With Azure Data Factory (ADF), Microsoft has transferred the features of a classic data warehouse to the cloud. The newer service Azure Synapse Analytics (Azure Synapse) goes a step further and combines data warehousing with big data and data science. An example with data from a standard fitness tracker, Xiaomi Mi Fit INTELLI-Band 4, shows how the cloud service can be easily used for code-free data integration and analysis.
Use cases from practice
Azure Synapse is basically built on the same data integration engine and offers the same work environments as ADF, but lacks features around integration runtime and Power Query. Spark pools and data flow monitoring, on the other hand, are only available in Azure Synapse. The following practical example uses the Azure Synapse Batch ETL Pipeline including the serverless SQL resource models.

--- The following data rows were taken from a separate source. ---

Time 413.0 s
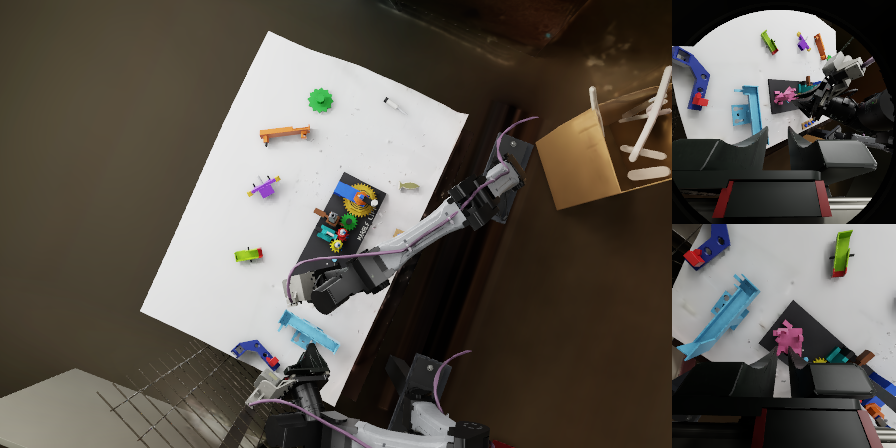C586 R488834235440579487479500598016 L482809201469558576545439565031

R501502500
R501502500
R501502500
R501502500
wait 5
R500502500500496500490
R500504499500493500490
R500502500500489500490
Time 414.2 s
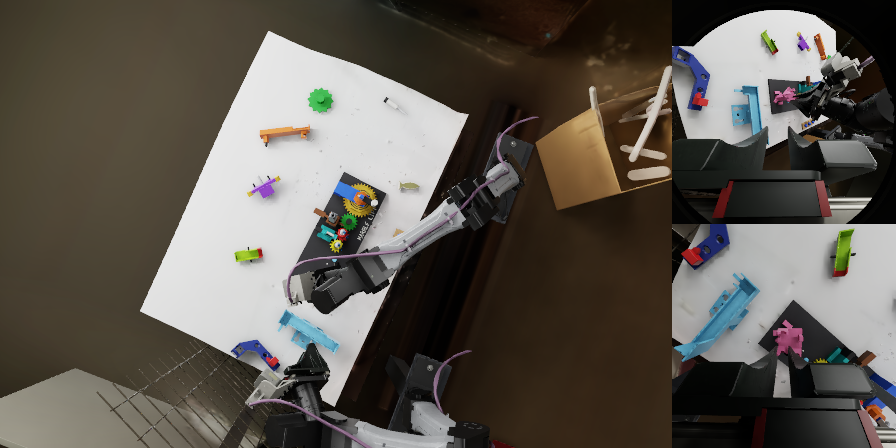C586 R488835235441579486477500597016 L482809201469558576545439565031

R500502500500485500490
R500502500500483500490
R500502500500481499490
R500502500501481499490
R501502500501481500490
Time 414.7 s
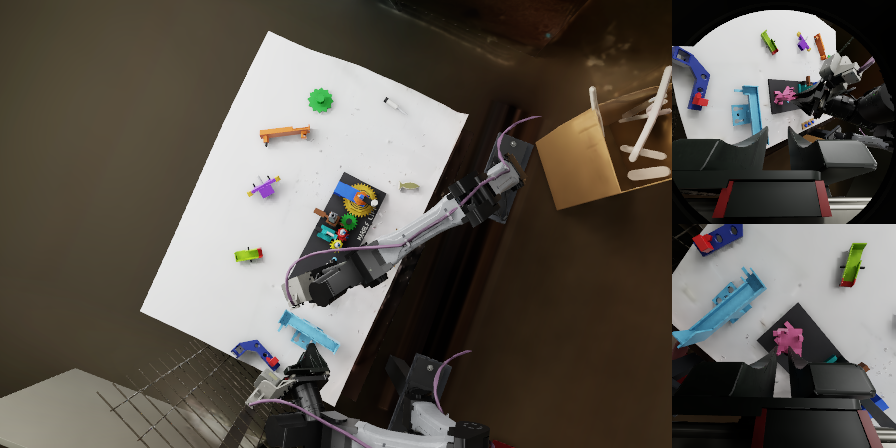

The data to be analyzed comes from the fitness tracker from Xiaomi and includes daily activity (number of steps and distance traveled per day) and sleep activity (deep sleep and light sleep). Although the Mi-Fit app on the one hand also provides statistics and on the other hand suitable data for the analysis can be found in publicly available sources on the internet, the author as an experimental data engineer prefers to play with his own data.
The data can be uploaded as two CSV files to Azure Blob Storage, where the Azure Synapse Pipeline extracts, transforms and merges them into a single CSV file. The data in the serverless Azure Synapse SQL pool is then analyzed (Figure 1).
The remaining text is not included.